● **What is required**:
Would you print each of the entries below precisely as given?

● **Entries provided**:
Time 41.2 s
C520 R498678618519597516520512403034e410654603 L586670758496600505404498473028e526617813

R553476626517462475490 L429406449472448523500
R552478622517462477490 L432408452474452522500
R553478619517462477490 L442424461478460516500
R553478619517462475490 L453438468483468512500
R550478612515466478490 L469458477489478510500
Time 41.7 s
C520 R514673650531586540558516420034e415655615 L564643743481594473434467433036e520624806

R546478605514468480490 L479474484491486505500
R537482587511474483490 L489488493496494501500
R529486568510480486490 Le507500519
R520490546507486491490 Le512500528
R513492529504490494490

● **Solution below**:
Time 41.2 s
C520 R498678618519597516520512403034e410654603 L586670758496600505404498473028e526617813

R553476626517462475490 L429406449472448523500
R552478622517462477490 L432408452474452522500
R553478619517462477490 L442424461478460516500
R553478619517462475490 L453438468483468512500
R550478612515466478490 L469458477489478510500
Time 41.7 s
C520 R514673650531586540558516420034e415655615 L564643743481594473434467433036e520624806

R546478605514468480490 L479474484491486505500
R537482587511474483490 L489488493496494501500
R529486568510480486490 Le507500519
R520490546507486491490 Le512500528
R513492529504490494490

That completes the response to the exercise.